- Born: May 20, 1993 (age 32) Cebu City, Philippines
- Education: STI College Colegio de San Juan de Letran
- Occupations: Actress, TV personality, endorser, dancer, singer
- Years active: 2010–present
- Agent(s): Star Magic (2010–2018) GMA Artist Center (2011; 2018–2020);
- Website: Devon Seron on Instagram

= Devon Seron =

Filipino actress (born 1993)

Devon Seron (born May 20, 1993) is a Filipina actress and television personality.

==Personal life==
Seron grew up in Cebu, Philippines. Despite their financial issues, her parents decided to move her to an expensive private school close to their home to minimize her walking distance. Big Brother offered to pay the remainder of her tuition so she could graduate high school. Seron was chosen among thousands of other contestants from different regions of the country to enter the PBB house. On week 6, her mother joined her inside the house disguised as a house player in return of her college scholarship funds.

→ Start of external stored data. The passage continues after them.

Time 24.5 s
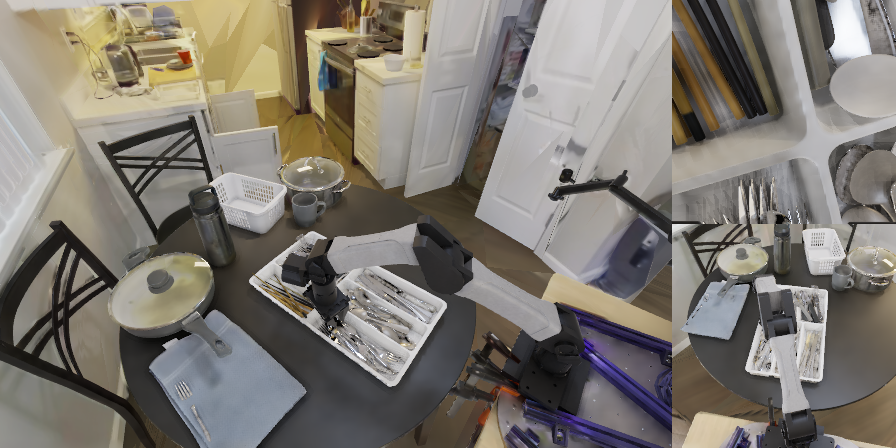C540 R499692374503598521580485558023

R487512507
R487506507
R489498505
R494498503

Seron continues to work while finishing her degree in Business Management.

==Career==
Seron started as a contestant in a reality TV show dubbed as "Bubbly Promdi ng Cebu" and was voted as the Teen Big 4th Placer on the final night of Pinoy Big Brother: Teen Clash 2010. Following her success, Devon signed exclusively to be one of the members of ABS-CBN contracted talents.

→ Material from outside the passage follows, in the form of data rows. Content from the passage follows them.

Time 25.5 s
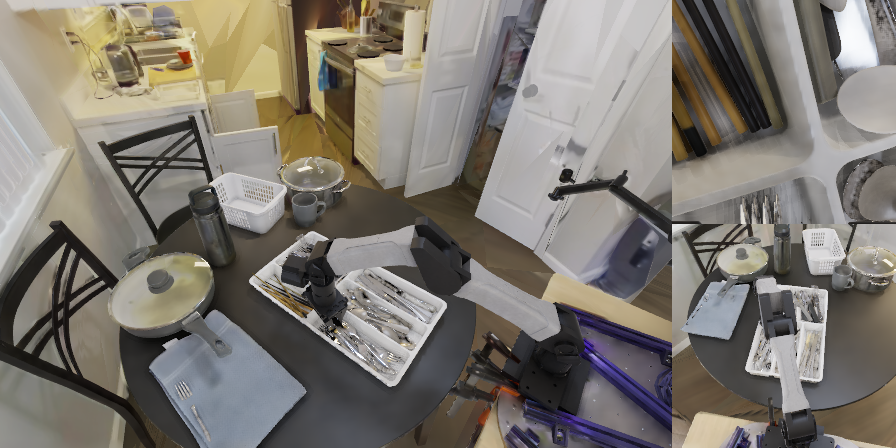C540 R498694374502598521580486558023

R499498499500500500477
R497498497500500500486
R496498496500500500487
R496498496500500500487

After her stint in PBB, she was cast in ABS-CBN's teen variety show Shoutout!. She then was in the hit youth oriented dance-drama series Good Vibes. Devon played the role of Mariel on the 2011 remake of the TV series, Mula sa Puso.

She was also part of ABS-CBN's afternoon TV series, Angelito: Batang Ama and Angelito: Ang Bagong Yugto in 2011–2012. She then played young Bernadette on the TV series, Apoy sa Dagat. Devon was cast as Rosario in Maria Mercedes remake topbilled by Jessy Mendiola. She played the role of Riri in Moon of Desire.

In 2016, Seron was part of It's Showtime girl group "Girl Trends" and recently left the group to focus more on her career. She had one of the lead roles in Regal Film's horror film, Pwera Usog that was released on March 8, 2017.

She was chosen to play her first lead role of Kim Soriano in the film "You with Me". She spent almost a month in South Korea to shoot the film.

In 2018 she was among the lead stars of the Regal Film's coming-of-age film WalWal and top billed the musical film Bakwit Boys.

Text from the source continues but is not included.